Conversation Pieces: Dayanita Singh and Rebecca M. Brown 

20 June 2023, 4pm BST (8am PDT; 8:30pm IST)
Online, on MS Teams

The Centre for Design History at the University of Brighton held a live conversation with world-renowned book artist and photographer Dayanita Singh, hosted by Professor Rebecca M. Brown, Johns Hopkins University and current Global Fellow at the University of Brighton this June. After a brief introduction of the artist’s work, from her early book projects to portable museums and room-sized, adaptable photographic installations, Singh and Brown traced the various threads in her many interconnected works, seeking out new iterations of the old, citations from Singh’s own archive, and intimate moments of dialogue among the contact sheets.

 

 

Dayanita Singh

Dayanita Singh (b. 1961, New Delhi) uses photography to reflect and expand on the ways in which we relate to images. Her recent works, drawn from her extensive photographic oeuvre, are a series of mobile museums that allow her images to be edited, sequenced, archived and displayed. Stemming from Singh’s interest in the archive, the museums present her photographs as interconnected bodies of work that are replete with both poetic and narrative possibilities. Publishing is also a significant part of the artist’s practice: in her books, often published without text, Singh extends her experiments on alternate forms of producing and viewing photographs. She says, ‘the book is at the heart of my work. To me, the exhibition is the catalogue of the works in the book’. (bio: Frith Street Gallery) 

Professor Rebecca M. Brown 

Rebecca M. Brown is Professor and Chair of the Department of the History of Art and Chair of the Advanced Academic Programs in Museum Studies and Cultural Heritage Management at Johns Hopkins University. Brown’s research engages in the history of art, architecture, and visual culture of South Asia from the late eighteenth century to the present. 

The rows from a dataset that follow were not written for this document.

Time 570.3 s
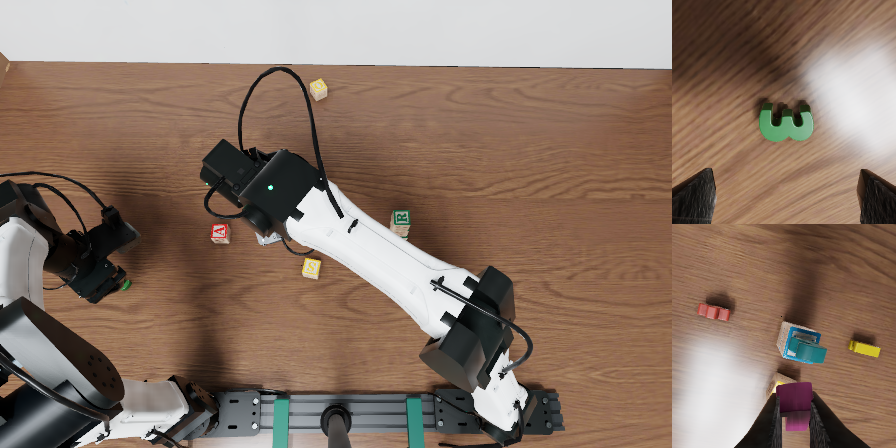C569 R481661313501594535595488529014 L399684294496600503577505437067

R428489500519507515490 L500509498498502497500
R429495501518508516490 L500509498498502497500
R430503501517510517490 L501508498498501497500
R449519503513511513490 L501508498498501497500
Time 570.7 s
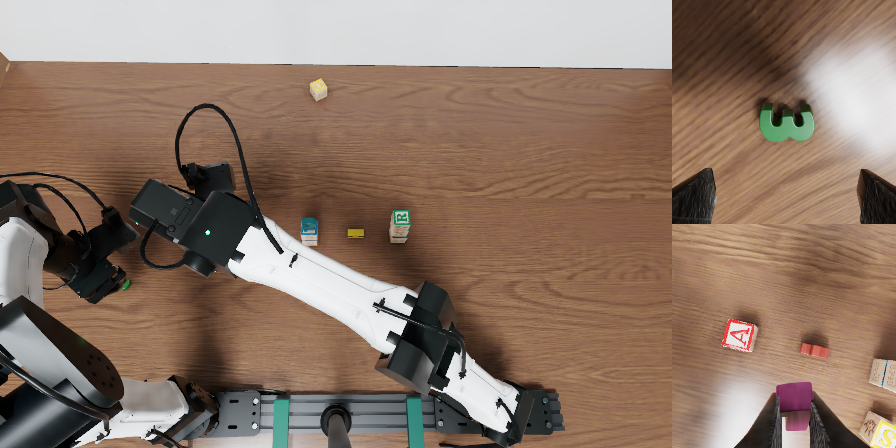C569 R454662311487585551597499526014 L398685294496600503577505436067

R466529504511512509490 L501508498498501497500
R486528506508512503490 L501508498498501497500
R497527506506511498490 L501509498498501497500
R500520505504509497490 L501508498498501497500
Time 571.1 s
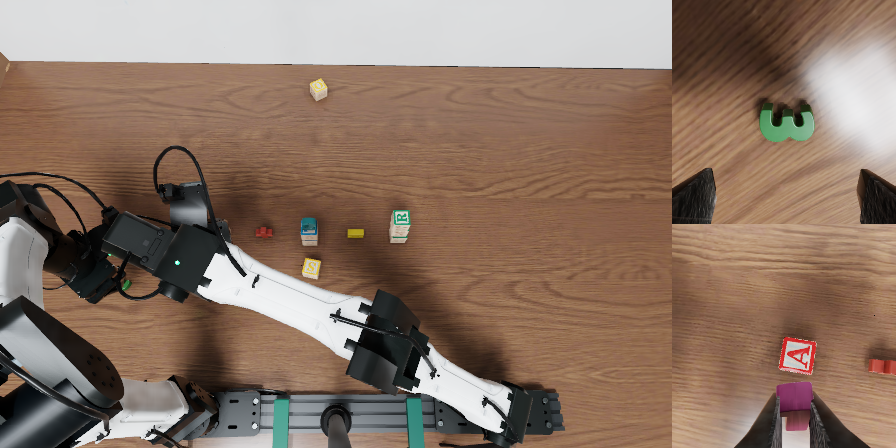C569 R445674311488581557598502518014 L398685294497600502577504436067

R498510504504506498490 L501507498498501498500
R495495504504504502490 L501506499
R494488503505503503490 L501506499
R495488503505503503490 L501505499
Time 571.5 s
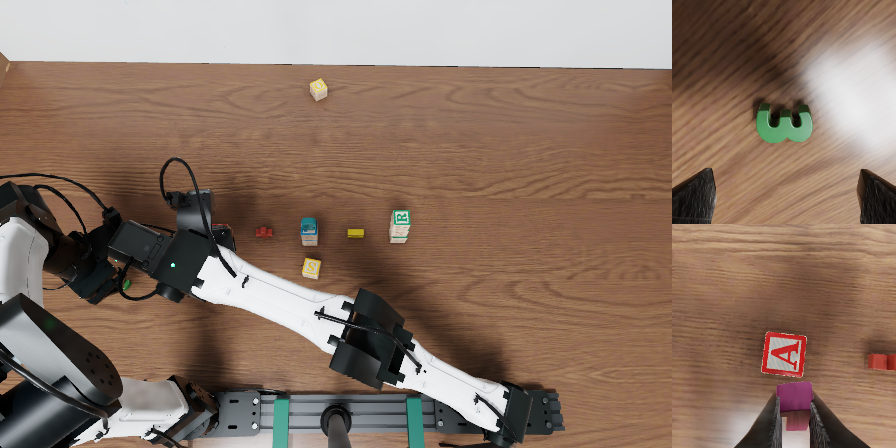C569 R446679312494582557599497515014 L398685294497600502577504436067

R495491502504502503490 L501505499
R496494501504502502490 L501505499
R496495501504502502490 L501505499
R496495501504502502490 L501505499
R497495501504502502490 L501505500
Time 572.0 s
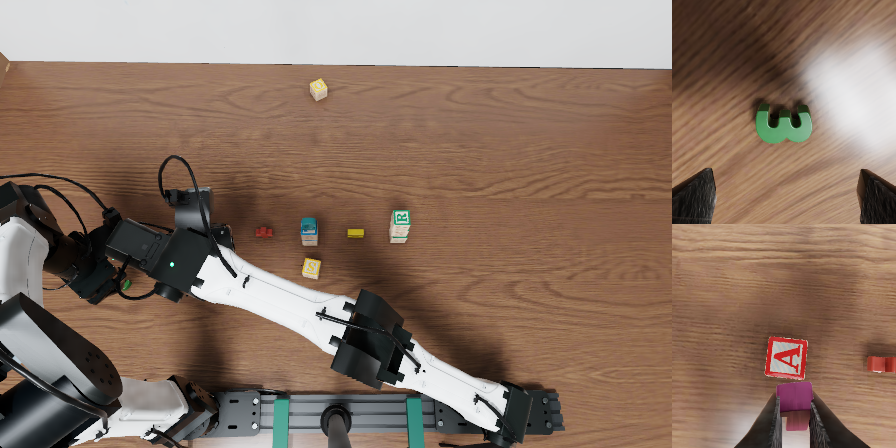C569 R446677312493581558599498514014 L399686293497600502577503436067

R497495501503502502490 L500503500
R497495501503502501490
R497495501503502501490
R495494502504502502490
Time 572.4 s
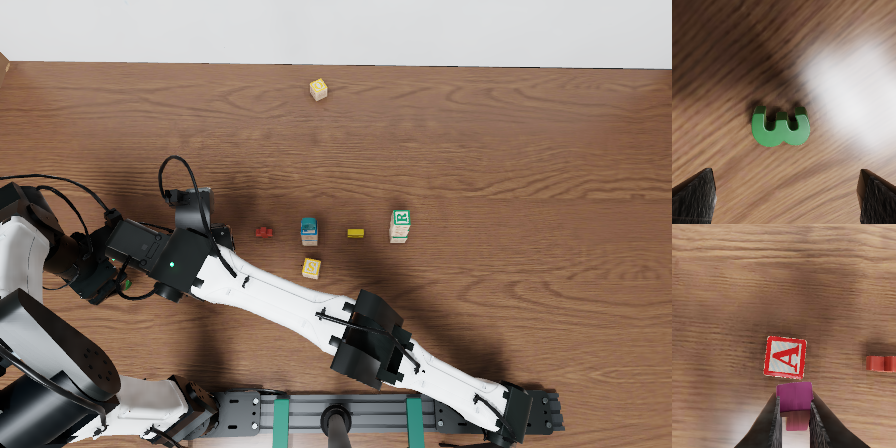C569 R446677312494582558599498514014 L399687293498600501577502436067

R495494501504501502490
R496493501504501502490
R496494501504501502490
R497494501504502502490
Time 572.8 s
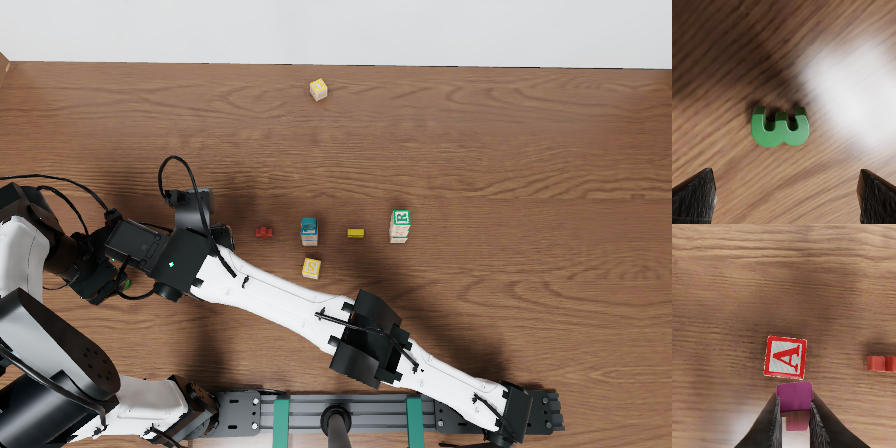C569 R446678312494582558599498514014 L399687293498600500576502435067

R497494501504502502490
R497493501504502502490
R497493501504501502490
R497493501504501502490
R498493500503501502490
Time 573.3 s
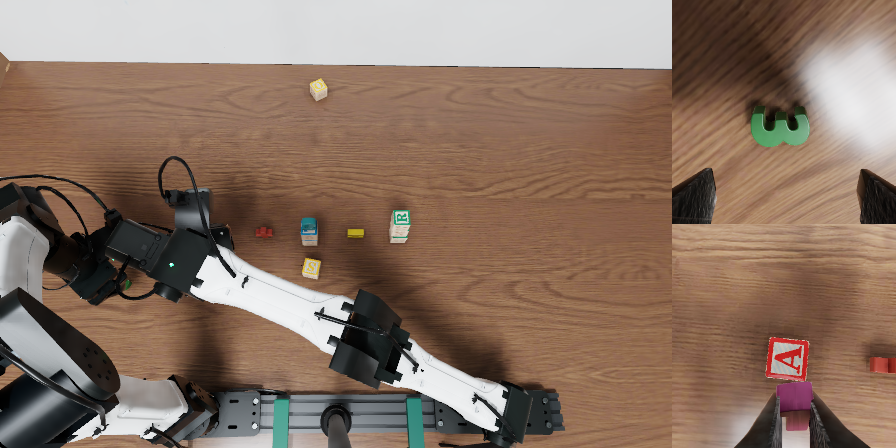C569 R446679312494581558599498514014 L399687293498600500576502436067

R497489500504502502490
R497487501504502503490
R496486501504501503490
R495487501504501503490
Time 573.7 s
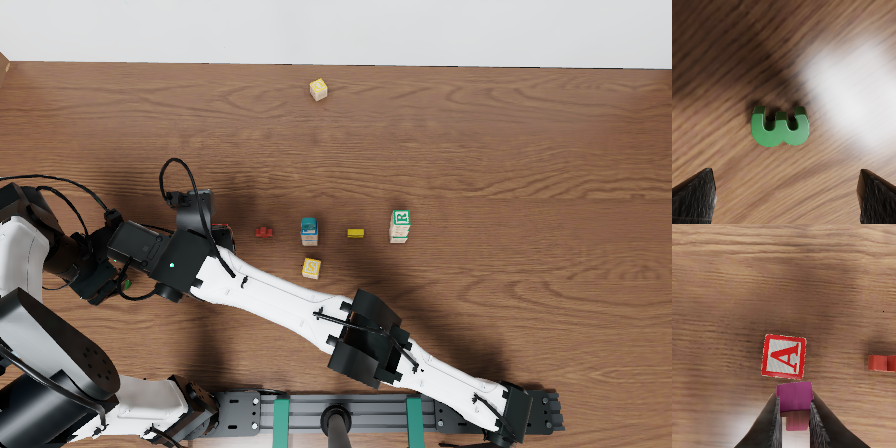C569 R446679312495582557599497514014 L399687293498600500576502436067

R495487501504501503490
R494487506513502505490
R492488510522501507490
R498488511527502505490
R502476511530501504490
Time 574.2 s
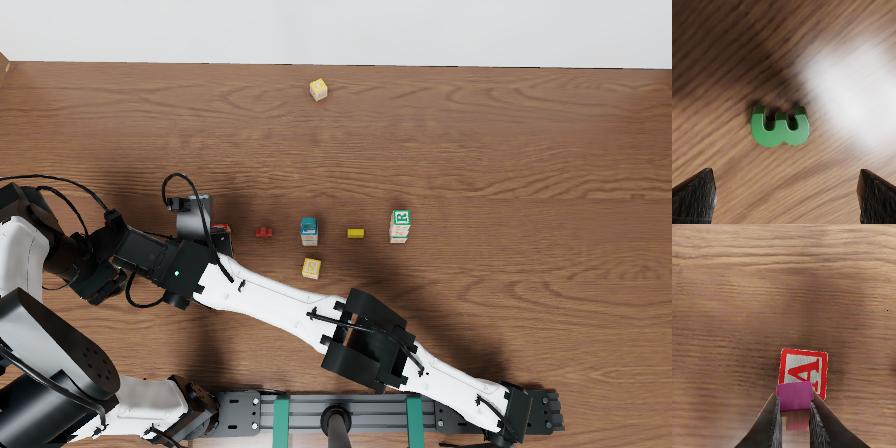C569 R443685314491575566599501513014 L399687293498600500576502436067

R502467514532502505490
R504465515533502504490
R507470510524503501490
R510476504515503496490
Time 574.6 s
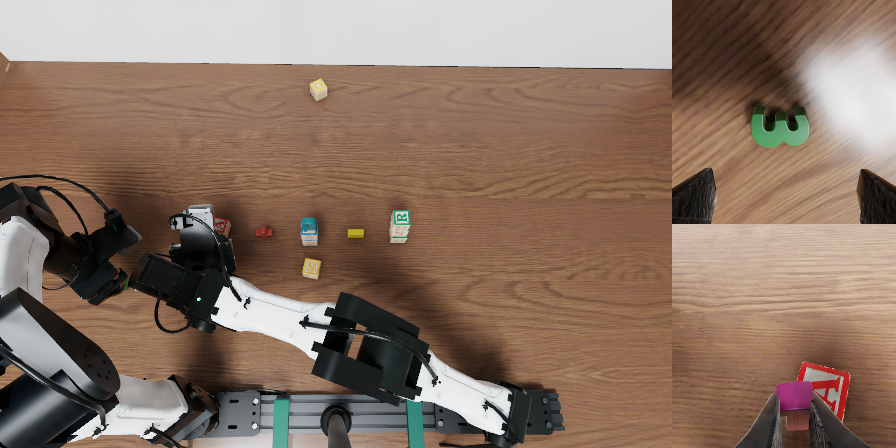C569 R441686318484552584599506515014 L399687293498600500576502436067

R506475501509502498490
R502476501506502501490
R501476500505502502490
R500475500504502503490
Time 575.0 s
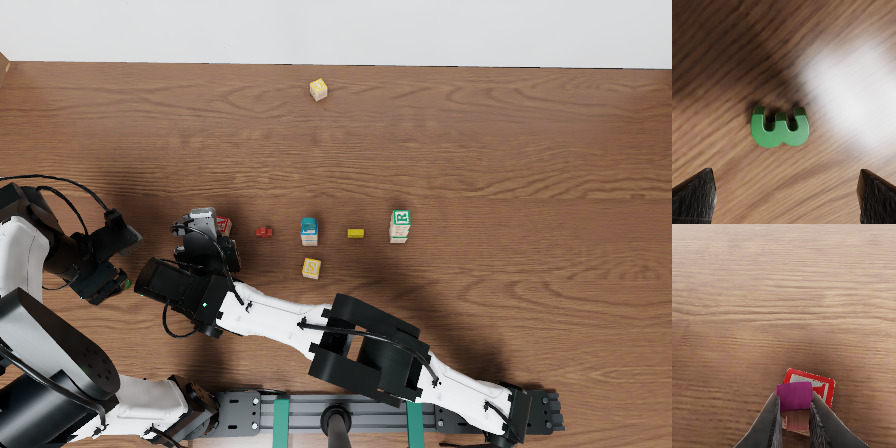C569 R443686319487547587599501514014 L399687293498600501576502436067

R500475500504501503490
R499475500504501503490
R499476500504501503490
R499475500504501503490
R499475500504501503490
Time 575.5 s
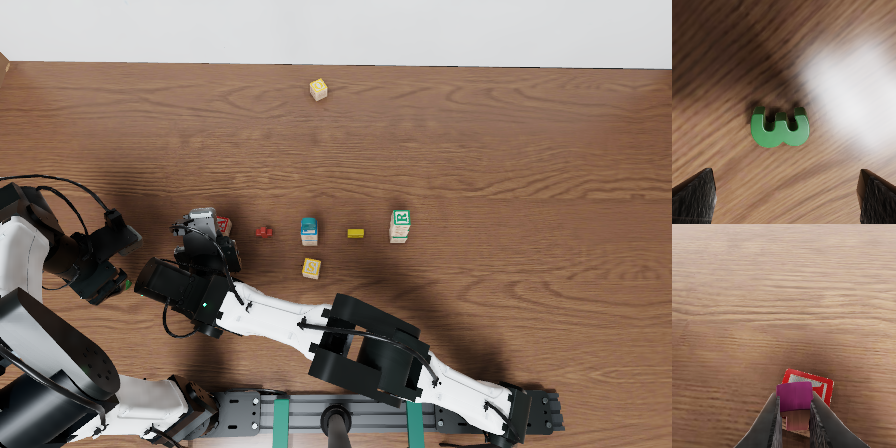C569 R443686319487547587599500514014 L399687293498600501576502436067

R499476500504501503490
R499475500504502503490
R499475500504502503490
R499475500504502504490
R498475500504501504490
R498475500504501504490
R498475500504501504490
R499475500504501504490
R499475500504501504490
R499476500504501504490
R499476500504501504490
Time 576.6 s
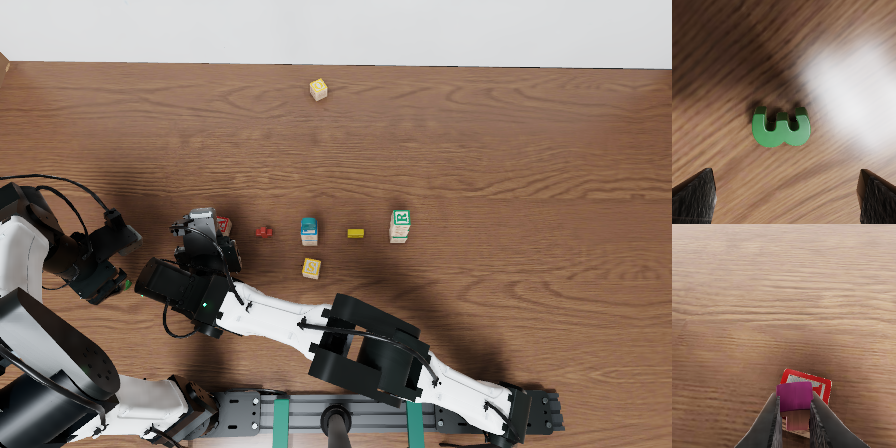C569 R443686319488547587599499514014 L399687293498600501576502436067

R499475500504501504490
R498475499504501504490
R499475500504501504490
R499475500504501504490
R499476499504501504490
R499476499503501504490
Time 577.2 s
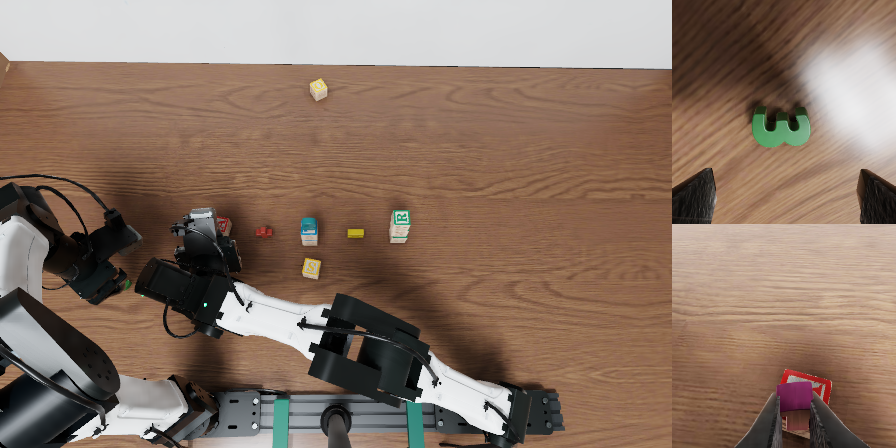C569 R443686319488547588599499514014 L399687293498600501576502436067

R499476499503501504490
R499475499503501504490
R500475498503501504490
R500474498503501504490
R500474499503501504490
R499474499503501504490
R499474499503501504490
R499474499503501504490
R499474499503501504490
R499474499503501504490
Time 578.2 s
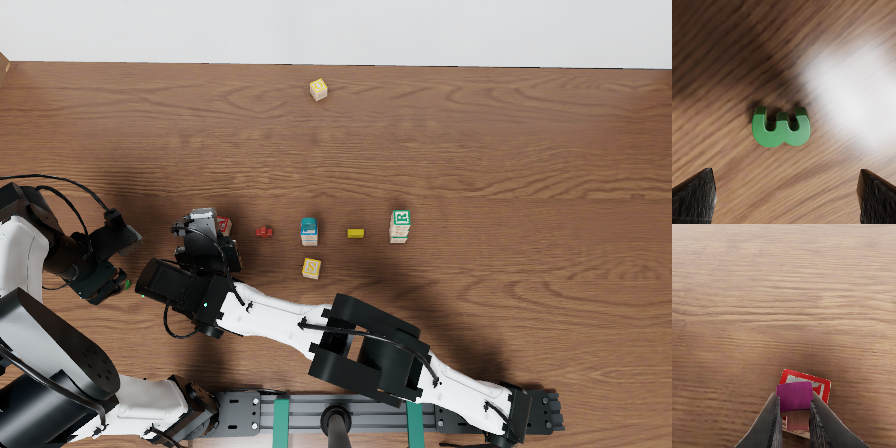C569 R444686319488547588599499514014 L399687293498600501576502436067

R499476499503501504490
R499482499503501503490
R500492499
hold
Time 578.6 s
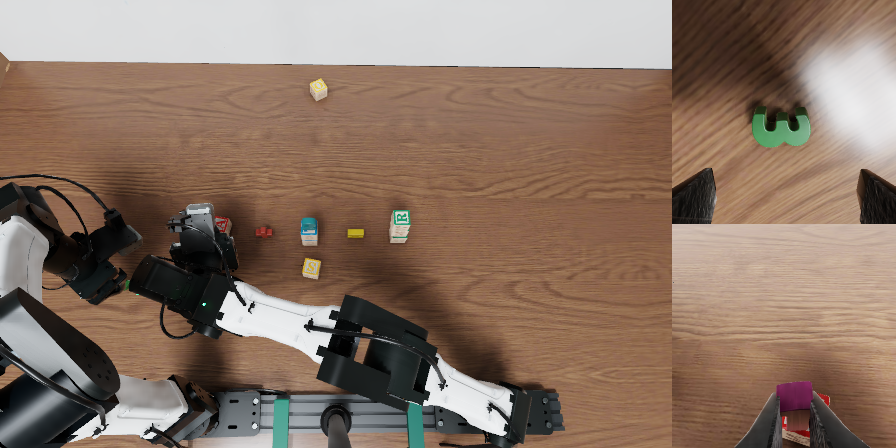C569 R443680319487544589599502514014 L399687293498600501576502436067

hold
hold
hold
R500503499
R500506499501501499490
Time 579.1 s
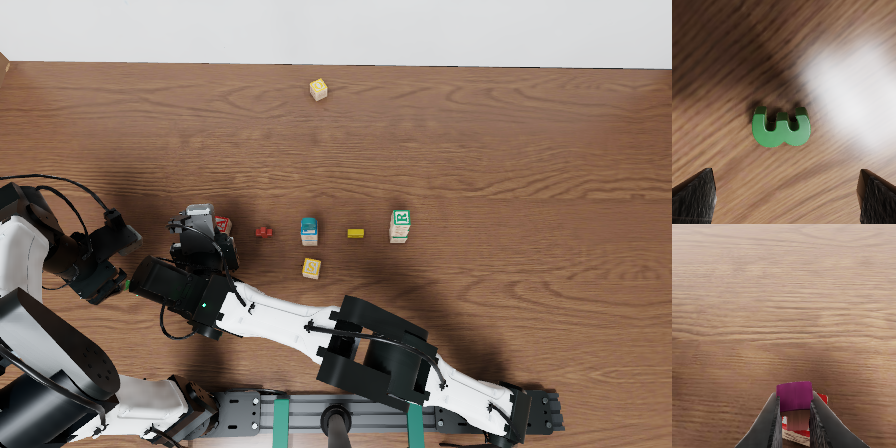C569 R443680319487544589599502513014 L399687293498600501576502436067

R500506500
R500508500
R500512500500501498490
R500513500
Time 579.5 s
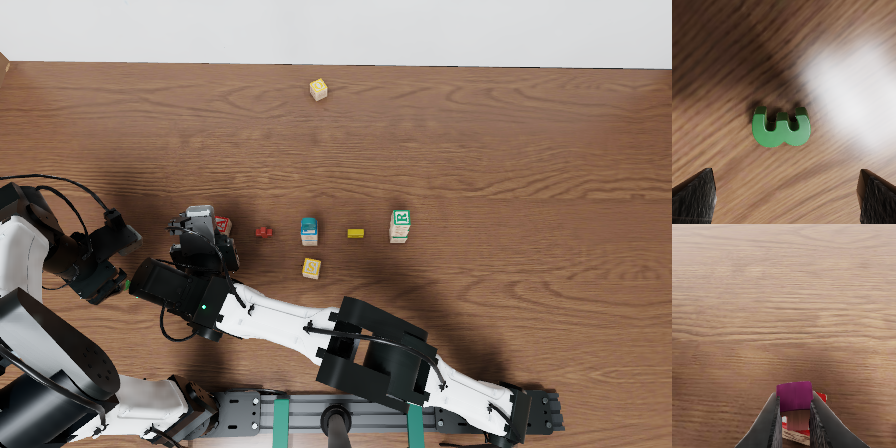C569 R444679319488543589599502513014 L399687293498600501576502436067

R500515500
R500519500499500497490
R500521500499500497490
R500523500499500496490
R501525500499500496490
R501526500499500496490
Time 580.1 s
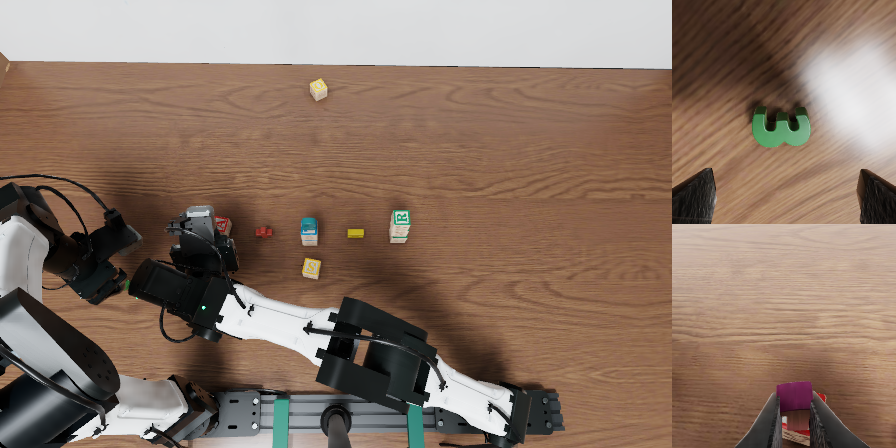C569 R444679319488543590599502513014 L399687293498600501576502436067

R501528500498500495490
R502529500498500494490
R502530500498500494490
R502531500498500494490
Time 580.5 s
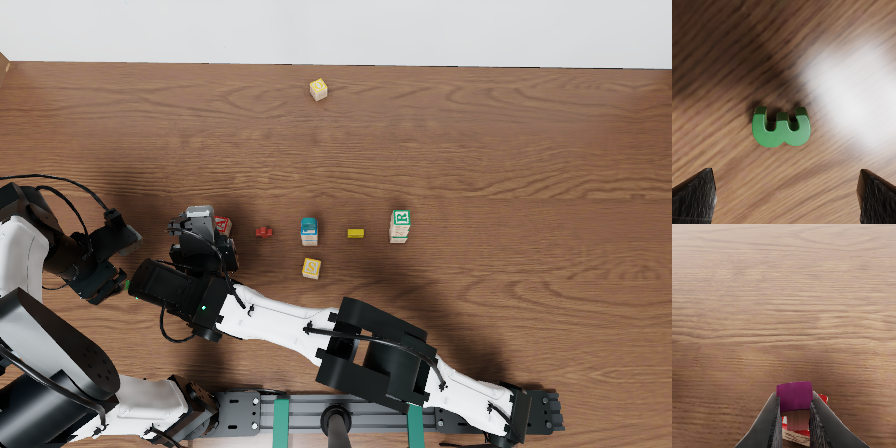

She has published numerous articles and three books on the early British presence on the subcontinent, the anti-colonial movement of the early twentieth century, art in the decades after India’s independence in 1947, and the economic and political machinations of the long 1980s. Her current research focuses on the painter KCS Paniker (1911–77) and his use of illegible writing on his paintings from the 1960s and 1970s. She is also working on the photographic practice of Dayanita Singh and Annu Matthew, as well as the work of Rina Banerjee.  

She has served as a consultant and a curator of modern and contemporary Indian art for the Peabody Essex Museum, the Walters Art Museum, and the Shelley and Donald Rubin Foundation, and has taught across North America and in the UK.